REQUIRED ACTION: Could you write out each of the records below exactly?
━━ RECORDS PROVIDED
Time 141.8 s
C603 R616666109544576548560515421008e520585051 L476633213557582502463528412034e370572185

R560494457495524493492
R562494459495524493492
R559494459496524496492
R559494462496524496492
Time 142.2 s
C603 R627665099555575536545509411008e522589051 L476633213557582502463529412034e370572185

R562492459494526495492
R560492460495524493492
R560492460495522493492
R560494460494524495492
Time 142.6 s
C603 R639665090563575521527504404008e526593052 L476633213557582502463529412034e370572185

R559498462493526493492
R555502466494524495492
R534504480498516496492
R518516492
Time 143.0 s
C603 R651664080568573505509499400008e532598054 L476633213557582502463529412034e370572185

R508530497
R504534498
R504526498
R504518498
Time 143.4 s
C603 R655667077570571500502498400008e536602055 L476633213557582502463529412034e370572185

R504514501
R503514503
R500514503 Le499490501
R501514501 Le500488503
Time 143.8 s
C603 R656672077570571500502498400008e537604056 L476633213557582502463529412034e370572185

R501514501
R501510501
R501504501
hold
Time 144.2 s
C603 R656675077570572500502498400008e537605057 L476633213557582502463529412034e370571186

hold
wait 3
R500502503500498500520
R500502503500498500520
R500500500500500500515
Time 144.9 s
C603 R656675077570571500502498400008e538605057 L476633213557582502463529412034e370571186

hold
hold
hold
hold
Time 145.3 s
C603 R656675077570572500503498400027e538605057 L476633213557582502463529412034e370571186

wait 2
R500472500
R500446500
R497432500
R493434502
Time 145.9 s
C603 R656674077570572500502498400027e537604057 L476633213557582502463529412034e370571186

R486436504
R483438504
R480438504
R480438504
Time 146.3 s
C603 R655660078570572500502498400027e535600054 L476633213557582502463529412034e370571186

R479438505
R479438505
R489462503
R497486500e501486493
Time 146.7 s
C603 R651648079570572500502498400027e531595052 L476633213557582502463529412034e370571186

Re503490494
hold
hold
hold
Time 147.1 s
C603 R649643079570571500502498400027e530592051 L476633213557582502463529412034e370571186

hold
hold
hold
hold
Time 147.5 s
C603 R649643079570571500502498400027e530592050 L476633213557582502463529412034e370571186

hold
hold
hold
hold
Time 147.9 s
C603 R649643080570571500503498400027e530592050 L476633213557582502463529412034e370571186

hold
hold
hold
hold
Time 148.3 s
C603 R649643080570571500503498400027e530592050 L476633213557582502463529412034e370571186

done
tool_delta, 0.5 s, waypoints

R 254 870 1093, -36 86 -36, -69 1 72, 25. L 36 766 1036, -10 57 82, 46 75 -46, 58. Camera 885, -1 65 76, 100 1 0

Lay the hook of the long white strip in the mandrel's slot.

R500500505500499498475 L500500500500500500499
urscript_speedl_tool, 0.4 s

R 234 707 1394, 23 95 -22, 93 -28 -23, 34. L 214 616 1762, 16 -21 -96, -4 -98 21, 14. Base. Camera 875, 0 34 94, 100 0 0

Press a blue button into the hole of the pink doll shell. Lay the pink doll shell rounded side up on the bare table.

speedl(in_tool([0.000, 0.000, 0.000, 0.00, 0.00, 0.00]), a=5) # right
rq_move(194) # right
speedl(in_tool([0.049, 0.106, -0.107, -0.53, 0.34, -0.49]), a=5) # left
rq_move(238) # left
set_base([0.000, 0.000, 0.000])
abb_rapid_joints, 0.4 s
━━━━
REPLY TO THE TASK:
Time 141.8 s
C603 R616666109544576548560515421008e520585051 L476633213557582502463528412034e370572185

R560494457495524493492
R562494459495524493492
R559494459496524496492
R559494462496524496492
Time 142.2 s
C603 R627665099555575536545509411008e522589051 L476633213557582502463529412034e370572185

R562492459494526495492
R560492460495524493492
R560492460495522493492
R560494460494524495492
Time 142.6 s
C603 R639665090563575521527504404008e526593052 L476633213557582502463529412034e370572185

R559498462493526493492
R555502466494524495492
R534504480498516496492
R518516492
Time 143.0 s
C603 R651664080568573505509499400008e532598054 L476633213557582502463529412034e370572185

R508530497
R504534498
R504526498
R504518498
Time 143.4 s
C603 R655667077570571500502498400008e536602055 L476633213557582502463529412034e370572185

R504514501
R503514503
R500514503 Le499490501
R501514501 Le500488503
Time 143.8 s
C603 R656672077570571500502498400008e537604056 L476633213557582502463529412034e370572185

R501514501
R501510501
R501504501
hold
Time 144.2 s
C603 R656675077570572500502498400008e537605057 L476633213557582502463529412034e370571186

hold
wait 3
R500502503500498500520
R500502503500498500520
R500500500500500500515
Time 144.9 s
C603 R656675077570571500502498400008e538605057 L476633213557582502463529412034e370571186

hold
hold
hold
hold
Time 145.3 s
C603 R656675077570572500503498400027e538605057 L476633213557582502463529412034e370571186

wait 2
R500472500
R500446500
R497432500
R493434502
Time 145.9 s
C603 R656674077570572500502498400027e537604057 L476633213557582502463529412034e370571186

R486436504
R483438504
R480438504
R480438504
Time 146.3 s
C603 R655660078570572500502498400027e535600054 L476633213557582502463529412034e370571186

R479438505
R479438505
R489462503
R497486500e501486493
Time 146.7 s
C603 R651648079570572500502498400027e531595052 L476633213557582502463529412034e370571186

Re503490494
hold
hold
hold
Time 147.1 s
C603 R649643079570571500502498400027e530592051 L476633213557582502463529412034e370571186

hold
hold
hold
hold
Time 147.5 s
C603 R649643079570571500502498400027e530592050 L476633213557582502463529412034e370571186

hold
hold
hold
hold
Time 147.9 s
C603 R649643080570571500503498400027e530592050 L476633213557582502463529412034e370571186

hold
hold
hold
hold
Time 148.3 s
C603 R649643080570571500503498400027e530592050 L476633213557582502463529412034e370571186

done
tool_delta, 0.5 s, waypoints

R 254 870 1093, -36 86 -36, -69 1 72, 25. L 36 766 1036, -10 57 82, 46 75 -46, 58. Camera 885, -1 65 76, 100 1 0

Lay the hook of the long white strip in the mandrel's slot.

R500500505500499498475 L500500500500500500499
urscript_speedl_tool, 0.4 s

R 234 707 1394, 23 95 -22, 93 -28 -23, 34. L 214 616 1762, 16 -21 -96, -4 -98 21, 14. Base. Camera 875, 0 34 94, 100 0 0

Press a blue button into the hole of the pink doll shell. Lay the pink doll shell rounded side up on the bare table.

speedl(in_tool([0.000, 0.000, 0.000, 0.00, 0.00, 0.00]), a=5) # right
rq_move(194) # right
speedl(in_tool([0.049, 0.106, -0.107, -0.53, 0.34, -0.49]), a=5) # left
rq_move(238) # left
set_base([0.000, 0.000, 0.000])
abb_rapid_joints, 0.4 s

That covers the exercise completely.